Within six weeks of Mace restarting production after a voluntary company-wide pause in late March, the Grosvenor Square site returned to roughly 70% capacity with around 400 people present – and has had no recorded outbreaks to date. “In light of how this project was able to bounce back and adapt to a totally unprecedented threat, we are now studying it more broadly within our organisation as a model for responsible operation,” said Chris Harrison, Project Director at Mace.
Consolidating data and streamlining the flow of information
In the early days of restarting production on site, this enhanced understanding of the project helped the team stay fully aligned and focused on production by creating one shared understanding of the project’s progress and material needs, thus eliminating any confusion between different stakeholders.

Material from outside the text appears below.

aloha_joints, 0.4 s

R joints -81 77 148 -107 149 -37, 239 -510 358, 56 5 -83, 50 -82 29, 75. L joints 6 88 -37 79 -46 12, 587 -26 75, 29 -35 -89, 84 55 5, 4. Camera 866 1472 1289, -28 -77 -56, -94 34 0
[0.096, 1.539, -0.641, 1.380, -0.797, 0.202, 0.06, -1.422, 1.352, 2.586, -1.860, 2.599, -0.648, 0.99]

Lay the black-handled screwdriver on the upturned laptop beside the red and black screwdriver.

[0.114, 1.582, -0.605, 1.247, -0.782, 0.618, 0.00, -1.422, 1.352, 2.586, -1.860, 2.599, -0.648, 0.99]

An ironic thing in our industry is how important reporting actually is for informing decisions and driving progress, because nobody gets into building out of a love for reporting. But the imperative to quickly and accurately understand the state of these complex projects suddenly became critical in the early days of the Covid-19 outbreak, and we’re pleased to have supported Mace and Lodha through our insights-driven technology.

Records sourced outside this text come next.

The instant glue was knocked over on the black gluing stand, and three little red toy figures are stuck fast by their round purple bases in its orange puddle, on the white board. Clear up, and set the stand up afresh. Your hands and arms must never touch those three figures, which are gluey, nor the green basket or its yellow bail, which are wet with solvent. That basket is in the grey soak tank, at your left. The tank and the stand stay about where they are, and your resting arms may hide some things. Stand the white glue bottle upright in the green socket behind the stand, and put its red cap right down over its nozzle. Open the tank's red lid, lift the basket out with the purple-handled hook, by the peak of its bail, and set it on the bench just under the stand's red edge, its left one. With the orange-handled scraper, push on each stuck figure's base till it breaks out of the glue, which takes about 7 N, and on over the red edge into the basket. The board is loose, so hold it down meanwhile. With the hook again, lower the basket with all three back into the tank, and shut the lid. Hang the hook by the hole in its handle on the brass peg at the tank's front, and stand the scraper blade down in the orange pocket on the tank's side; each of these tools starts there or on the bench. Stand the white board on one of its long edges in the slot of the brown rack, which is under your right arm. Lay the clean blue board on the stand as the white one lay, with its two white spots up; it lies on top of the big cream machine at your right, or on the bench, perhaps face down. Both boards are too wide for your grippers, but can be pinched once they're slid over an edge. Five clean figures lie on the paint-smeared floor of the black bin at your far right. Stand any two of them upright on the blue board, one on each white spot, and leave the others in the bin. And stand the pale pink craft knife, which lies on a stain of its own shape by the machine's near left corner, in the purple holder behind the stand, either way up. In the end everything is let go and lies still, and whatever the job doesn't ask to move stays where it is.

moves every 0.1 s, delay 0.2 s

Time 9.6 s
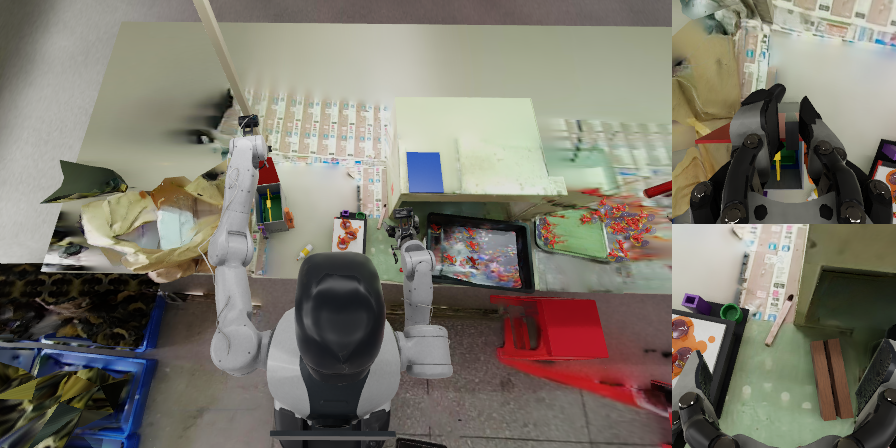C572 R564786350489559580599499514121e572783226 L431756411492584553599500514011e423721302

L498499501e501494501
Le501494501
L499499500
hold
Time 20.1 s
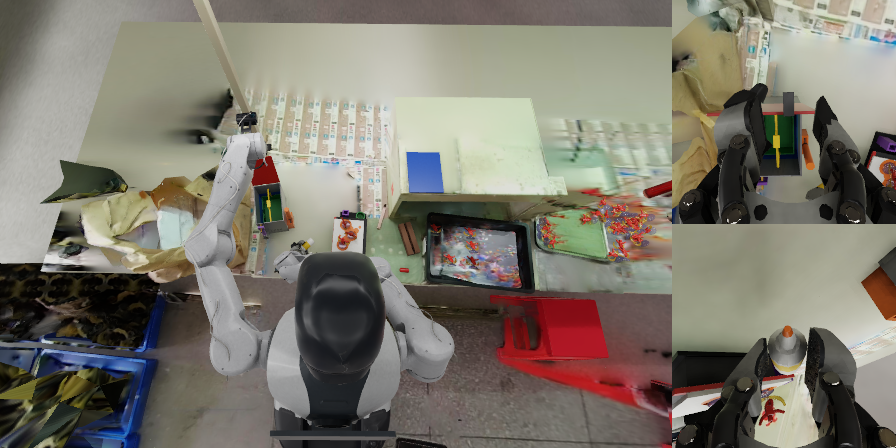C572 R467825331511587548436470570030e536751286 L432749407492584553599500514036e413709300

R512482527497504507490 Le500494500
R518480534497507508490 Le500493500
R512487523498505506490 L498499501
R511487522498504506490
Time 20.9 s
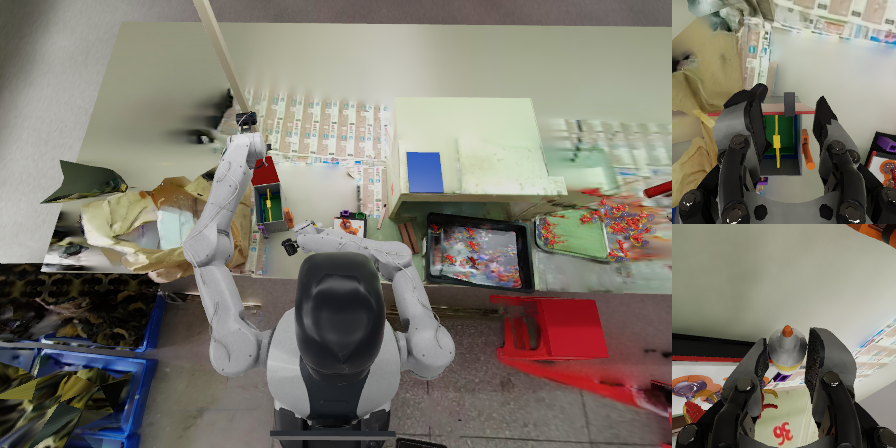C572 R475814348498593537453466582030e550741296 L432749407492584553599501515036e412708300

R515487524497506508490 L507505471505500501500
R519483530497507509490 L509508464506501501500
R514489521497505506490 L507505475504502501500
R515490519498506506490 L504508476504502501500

Enhancing the safety for workers on-site
No 1 Grosvenor Square posed unique challenges in its layout when it came to ensuring social distancing, but this was another area where technology proved its worth. “In the early days of reopening, the team at Disperse conducted twice-weekly scans of our site during peak hours and delivered a customised social distancing report that we used to uncover pinch points across the project,” says Harrison. “These findings were essential for enabling us to design revised site layouts to accommodate necessary changes like one-way traffic.”

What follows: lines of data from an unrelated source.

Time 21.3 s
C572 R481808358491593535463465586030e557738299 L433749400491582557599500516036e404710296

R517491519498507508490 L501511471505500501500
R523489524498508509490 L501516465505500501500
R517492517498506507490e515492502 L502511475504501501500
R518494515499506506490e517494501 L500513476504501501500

The virtual project environment also meant that project teams could “visit” the site digitally rather than physically, and there was no disadvantage to remaining off site in terms of having a clear understanding of progress.
Paving the road to recovery
Running safe and productive sites was the ultimate goal for Mace and Lodha when restarting work on No 1 Grosvenor Square through lockdown. Thanks to advanced technology, the team was able to measurably improve operational agility and bounce back at a much faster rate than counterparts across the industry. The most important factor, however, was safeguarding workers’ health and the team managed to do this to a tee, with zero Covid-19 cases to date despite resuming work in April, when hospitalisations were at an all-time high.
Despite industry-wide setbacks from the global pandemic, No 1 Grosvenor Square can be held up as a beacon for achieving some of the fastest super-prime construction outputs in London without compromising on quality or safety, and their lessons learned can be applied across the industry. As winter approaches and a second wave of the pandemic starts to present itself, we expect we’ll hear more stories of innovative teams using technology to outsmart the virus and circumnavigate challenging situations.